Moscow knew what would get the Generalissimo to see Chou. Chiang’s most recent signal to Moscow had been just before the kidnap, in November, when the Chinese Red Army had its back to the wall after failing to reach the Russian arms supplies. On that occasion, Chiang’s ambassador in Moscow had asked for the return of Chiang’s son, Ching-kuo, and Moscow had said “No.” Now it was ready to respond. Late on 24 December the former Party leader, Po Ku, arrived in Xian, bearing special news. This piece of news got Chou into Chiang’s bedroom on Christmas Day. Chou told Chiang that his son Ching-kuo “would return.” It was only after receiving this promise from Stalin that Chiang agreed to the Reds’ demands, and invited Chou “to come to Nanjing for direct negotiations.” From this moment on, the CCP stopped being officially regarded as bandits, and was treated as a proper political party.
The Chiang — Chou meeting in Xian was brief, but it wrapped up the Reds-for-son deal that Chiang had been working on for years. This marked the end of the civil war between the CCP and the Nationalists.
THAT AFTERNOON the Chiangs left Xian. So did the Young Marshal, flying voluntarily into house arrest. Chiang was at the peak of his popularity. When his car drove into Nanjing, spontaneous crowds lined the streets to hail him. Fireworks crackled all night long. People who experienced those days say that Chiang’s prestige shone like the midday sun. Yet his triumph was short-lived, and the deal that regained his son rebounded against him. His calculation that he could contain Mao and outsmart Stalin was wishful thinking. Mao was uncontainable — and the small CCP had just been promoted to a major “opposition party.”

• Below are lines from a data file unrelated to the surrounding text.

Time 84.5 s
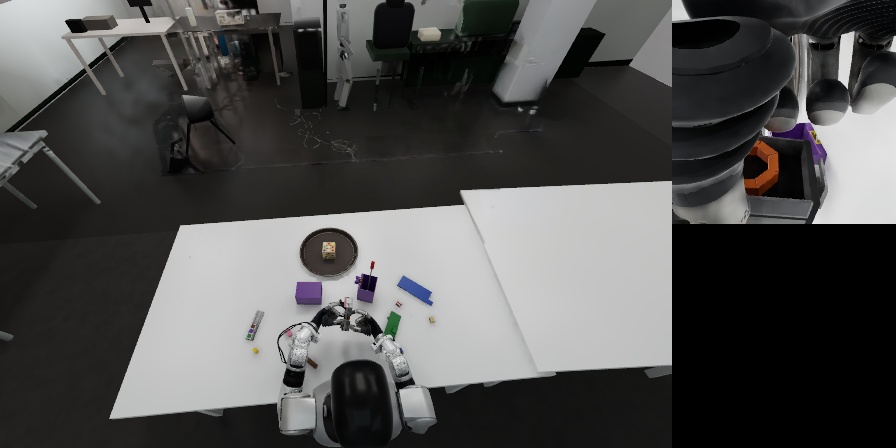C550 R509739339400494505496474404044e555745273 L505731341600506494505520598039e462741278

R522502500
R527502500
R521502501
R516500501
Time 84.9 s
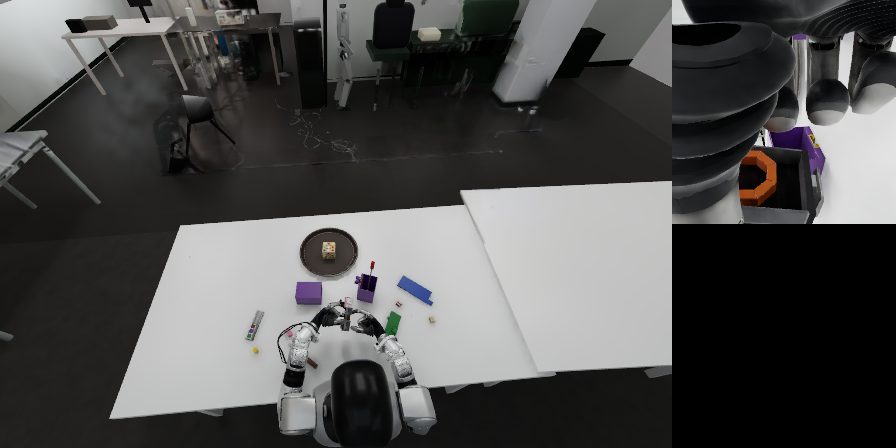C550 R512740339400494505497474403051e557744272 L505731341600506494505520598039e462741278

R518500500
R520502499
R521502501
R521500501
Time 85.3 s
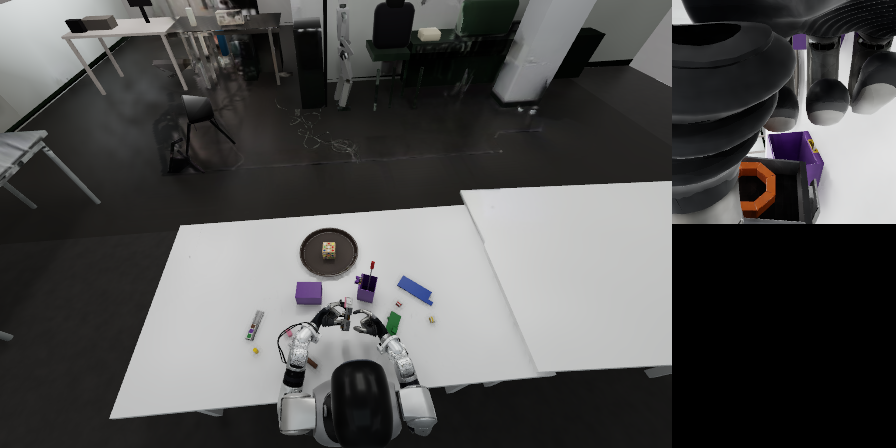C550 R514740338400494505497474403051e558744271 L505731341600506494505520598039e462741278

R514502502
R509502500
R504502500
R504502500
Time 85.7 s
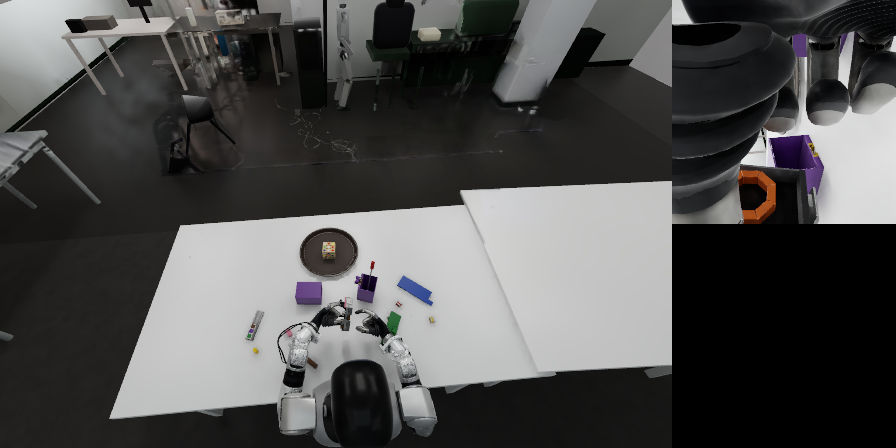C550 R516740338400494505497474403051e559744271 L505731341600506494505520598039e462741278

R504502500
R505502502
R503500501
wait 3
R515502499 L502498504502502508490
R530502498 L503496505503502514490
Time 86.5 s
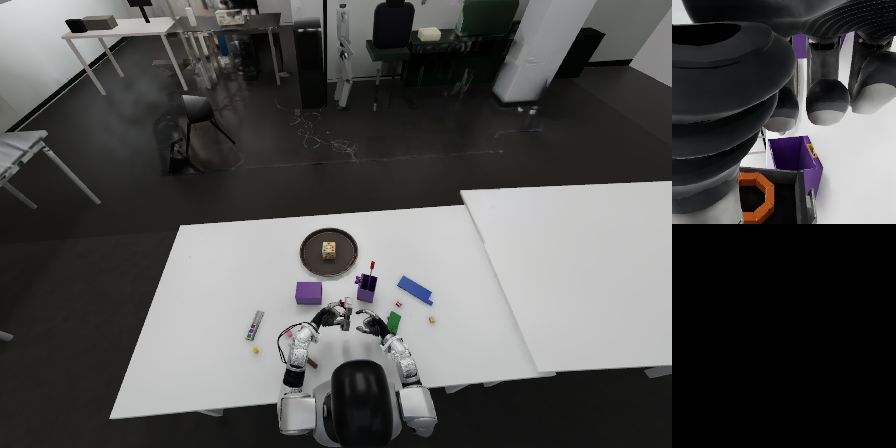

The Young Marshal’s bitterness against Moscow and the CCP flared briefly during our otherwise very friendly meeting with him fifty-six years later. When we asked him whether the Chinese Communists had told him about the real Soviet attitude towards him before the coup, he snapped back with sudden hostility: “Of course not. You ask a very strange question.”
Mao later tried to claim that the Comintern’s cable of 16 December “was garbled, and could not be decoded,” and that the CCP asked Moscow, on the 18th, to retransmit it. This has to be a fabrication. Radio operators at the core of CCP operations told us that the standard procedure was that if a cable was illegible, they would instantly ask Moscow to retransmit and would definitely not wait for two days — least of all at a time of crisis. Mao told his Politburo on the 19th: “Comintern instructions have not arrived.”
Since then, he has become one of the biggest legends in Chinese history, the subject of endless books and articles, and both admired and denounced. But even his adversaries hardly mention his machinations with the Russians, or that these were the result of personal ambition. To the end of his long life he claimed that the kidnapping was inspired by “pure motives.” To us in 1993, he said: “Mme Chiang understood me well … she said I didn’t want money, I didn’t want territory, I only wanted sacrifice [
18. NEW IMAGE, NEW LIFE AND NEW WIFE (1937–38 AGE 43–44)
AS SOON AS the dust from the kidnapping settled, in January 1937 Moscow told Mao exactly how it viewed the next stage. The CCP was to abandon its policy of trying to overthrow the government by violence, and stop confiscating land and robbing the rich; instead, it would in effect recognize Nanjing as the legitimate government, and put the Red territory and Red Army under Chiang. Mao accepted the shift as a purely tactical expedient, and the CCP made a public pledge to Nanjing that embodied the policy changes willed by Moscow. This opened a new phase for the Party.
As a quid pro quo, Chiang was to assign some territory to the Red Army, and fund the Communist administration and army. Mao naturally went all out to get the largest possible swath of territory and the highest level of funding. In the end, the Reds were allocated 129,600 square kilometers of ground, with a population of about 2 million, and Yenan as their capital. This settlement brought substantial government funding. Chiang also armed and paid for over 46,000 regular Red troops (the number he officially recognized).
In order to help Mao achieve these gains, Stalin held on to Chiang’s son. Not until he was satisfied about Chiang’s concessions did he deliver. On 3 March the Soviet Politburo decreed, in its peculiar crabbed idiom, “Not to oppose the return to China of Chiang Kai-shek’s son.” Ching-kuo returned to China on 19 April, and was reunited with his father after more than eleven years as a hostage.